The stories in this collection each have a tenacious voice and gaze out into the world with psychological depth. Regret and acceptance collide on the page. “Remember,” I told my mother, “I’m not obligated to look after the bird.” “Well, she said, “I’m not obligated to look after you.” Mayhew Bergman’s keen observations of the animal kingdom are so convincing that one wonders how she didn’t have a prior career as a zookeeper or scientist. The writing could be the offspring of an Alice Munroe and Amy Hempel marriage. The controlled nature of the prose with descriptive language used when necessary echoes Hemingway’s Men Without Women. Even some of the stories feel inspired. “Yesterday’s Whales” reminded me of “Hills Like White Elephants” with a woman’s body changing and an unplanned pregnancy.
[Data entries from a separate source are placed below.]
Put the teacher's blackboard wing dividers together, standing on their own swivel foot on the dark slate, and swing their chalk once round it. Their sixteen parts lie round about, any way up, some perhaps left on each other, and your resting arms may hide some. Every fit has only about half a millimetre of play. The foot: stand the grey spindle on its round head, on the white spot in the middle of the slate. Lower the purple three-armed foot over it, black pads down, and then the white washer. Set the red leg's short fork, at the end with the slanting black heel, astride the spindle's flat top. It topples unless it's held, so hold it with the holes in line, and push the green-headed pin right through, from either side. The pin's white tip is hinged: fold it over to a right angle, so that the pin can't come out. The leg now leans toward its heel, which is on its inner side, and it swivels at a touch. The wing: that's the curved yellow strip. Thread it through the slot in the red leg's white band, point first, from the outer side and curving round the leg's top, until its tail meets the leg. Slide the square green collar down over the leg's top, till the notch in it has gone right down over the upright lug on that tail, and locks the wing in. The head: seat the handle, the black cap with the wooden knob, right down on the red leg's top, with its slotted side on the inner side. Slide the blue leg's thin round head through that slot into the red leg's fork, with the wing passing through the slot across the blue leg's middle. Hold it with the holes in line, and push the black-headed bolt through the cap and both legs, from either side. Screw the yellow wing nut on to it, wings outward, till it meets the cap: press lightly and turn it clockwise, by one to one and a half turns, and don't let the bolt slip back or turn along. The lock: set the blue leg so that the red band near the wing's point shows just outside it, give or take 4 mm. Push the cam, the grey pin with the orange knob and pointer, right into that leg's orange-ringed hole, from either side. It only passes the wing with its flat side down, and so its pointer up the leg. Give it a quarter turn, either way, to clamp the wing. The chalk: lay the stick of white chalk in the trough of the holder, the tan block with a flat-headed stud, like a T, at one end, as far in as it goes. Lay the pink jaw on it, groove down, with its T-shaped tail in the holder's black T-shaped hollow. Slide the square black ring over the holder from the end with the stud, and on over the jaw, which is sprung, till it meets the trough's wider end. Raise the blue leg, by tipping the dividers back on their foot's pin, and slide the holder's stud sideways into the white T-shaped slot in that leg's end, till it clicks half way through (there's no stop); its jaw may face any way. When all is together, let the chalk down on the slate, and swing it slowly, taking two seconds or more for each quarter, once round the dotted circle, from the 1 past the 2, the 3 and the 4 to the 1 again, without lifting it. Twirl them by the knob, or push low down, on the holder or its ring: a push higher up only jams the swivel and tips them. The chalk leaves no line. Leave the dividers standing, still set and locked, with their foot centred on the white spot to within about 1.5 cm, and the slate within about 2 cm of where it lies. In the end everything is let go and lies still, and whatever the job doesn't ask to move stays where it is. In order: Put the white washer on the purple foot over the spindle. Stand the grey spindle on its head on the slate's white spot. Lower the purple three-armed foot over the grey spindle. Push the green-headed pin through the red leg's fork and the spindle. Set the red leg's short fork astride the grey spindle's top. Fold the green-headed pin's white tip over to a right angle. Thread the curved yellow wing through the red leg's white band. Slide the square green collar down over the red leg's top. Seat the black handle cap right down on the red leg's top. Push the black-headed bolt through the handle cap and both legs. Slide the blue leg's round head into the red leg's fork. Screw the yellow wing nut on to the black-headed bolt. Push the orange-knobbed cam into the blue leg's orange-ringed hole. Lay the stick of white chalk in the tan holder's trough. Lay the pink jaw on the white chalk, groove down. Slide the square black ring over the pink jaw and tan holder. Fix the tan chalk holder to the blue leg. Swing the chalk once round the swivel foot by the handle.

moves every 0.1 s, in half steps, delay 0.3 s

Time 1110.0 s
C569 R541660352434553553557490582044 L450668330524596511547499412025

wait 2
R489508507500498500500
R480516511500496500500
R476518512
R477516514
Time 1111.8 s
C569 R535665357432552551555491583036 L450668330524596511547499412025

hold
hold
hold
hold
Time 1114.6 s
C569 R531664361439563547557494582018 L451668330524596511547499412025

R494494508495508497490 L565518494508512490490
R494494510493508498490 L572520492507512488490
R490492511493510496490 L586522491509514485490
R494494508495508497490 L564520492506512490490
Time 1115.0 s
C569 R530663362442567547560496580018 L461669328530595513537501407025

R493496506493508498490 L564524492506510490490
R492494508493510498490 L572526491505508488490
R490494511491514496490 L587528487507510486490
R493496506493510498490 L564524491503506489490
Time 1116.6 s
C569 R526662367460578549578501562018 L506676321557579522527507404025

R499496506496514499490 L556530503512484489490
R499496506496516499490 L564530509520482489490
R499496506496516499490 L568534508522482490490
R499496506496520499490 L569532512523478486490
Her ability to elevate the mundane into a something profound at the single sentence level makes this collection worth reading. Her characters, both gusty and damaged, exist to listen and propel each other forward through their lives. In a sea of oft too-clever writing and sarcasm, this felt unusually authentic.
Birds of a Lesser Paradise by Megan Mayhew Bergman, Scribner 2012, ISBN: 978-1-4516-4335-0
Hedy Zimra reads poems and fiction for PANK and teaches high school in Providence, RI.